As of a couple weeks ago, I am officially the Managing Director of my moms' group. While I've seen several variations, I really feel the apostrophe should go at the end of "moms," indicating that the group belongs to the moms. Not one mom's group, and not merely a group of moms, but a moms' group.
The club spawned from a group of moms whose husbands went out in the field a lot, but were not technically deployed, and therefore not eligible for many of the base services offered to families of deployed military-types. These moms got together and said, "No one is looking after us properly, so we've got to look after each other." That's our entire purpose--helping each other out. We do get together and have holiday parties & stuff, but we're not a social club, per se. Even though our name is Spouses Helping Spouses, I'm careful to say we're not a spouses club, and we don't want to be a spouses club. The base already has what I'm told is a thriving and successful spouses club, and we have no intention of supplanting that.
We're sort of the slightly-off-center types. Most of us are just trying to do a good job supporting our husbands and rearing the kiddos, so we don't have time for the formalities and such one often encounters in other groups. We operate on as little written policy as possible. I could go into a lengthy description on that one, but we would all go cross-eyed, and who wants that? We operate with as little drama as possible, and we try to be for each other as much as possible. Much of this is in direct contrast to what is so common to various womens' groups these days. And so far it's worked. We've grown to somewhere around 50 members, all with kids and many with husbands who are deployed, TDY, or out in the field often. Which, as we've learned, is fancy techincal military-speak for "gone."
Dads are more than welcome to join, but so far no takers. Which bums me out, but on the one hand I can see how 50 women would be ever-so-slightly intimidating to the lone dad. I don't know what it is about women, but I'll go ahead and say that it's all too common that when you put a bunch of women together in a room, before long things get stupid. We compete, and we jab, and we hurt people's feelings without a thought.
I've been thinking about why this is, and thus far it seems to boil down to two things: fear and a lack of control. You certainly can't admit when you're afraid, so the best way to cover it up is by acting as unafraid and strong as possible. And when you feel that you have very little control over your life (such as when the military tells your husband when he can & can't breathe, spit, or come home), the quickest remedy is to find something to be in control of, so you can feel like you have control over something, regardless of its significance or impact, or even whether or not the control you think you have is real.

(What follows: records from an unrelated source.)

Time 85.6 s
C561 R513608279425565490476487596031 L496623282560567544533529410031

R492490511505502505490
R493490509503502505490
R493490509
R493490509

So, now that I'm something akin to president of this wonderful little group, I find myself thinking, How do I help preserve what those before us have worked so hard to build, and protect the safety that people feel, without going to that fear and control place myself?
The answer, thus far, is Jesus and books. Now, we are not a religious club. Although most of the members have some sort of religious affiliation, one of our big deals is that anyone of any religion is welcome, and no one is going to run around trying to get people to convert. The topic comes up, sure, but no unsolicited sales pitches. But the big epiphany that came to me is that I can see my personal position as a ministry. I don't have to try to sell God to show his love to people. God is very much about being for people and helping them out, things with which our club's purposes mesh quite nicely.
The books are just reminders. Leadership topics & stuff like that. I go to fear and control so easily; I need almost constant reminders of my personal boundaries, what I can and can't control, and what it means to be the leader of a member-run group. I've already adopted kitschy little phrases, such as "We're the steering committee, not the driving committee," and "Our job is to minimize the stupid." That last one is by far my favorite. The military (as with anything in life) is full of a lot of stupid. When we support one another, we minimize the stupid.
Write that down, kids...
1 comment:
50?! Wow, that's a big group. What kind of format do you have? How often do you meet?
I'm part of a playgroup that has maybe a dozen core members and several on the list who rarely come. We meet weekly for about two hours, with no agenda whatsoever except to let the kids play together and for us to be around other adults even if we can't quite converse at any decent level.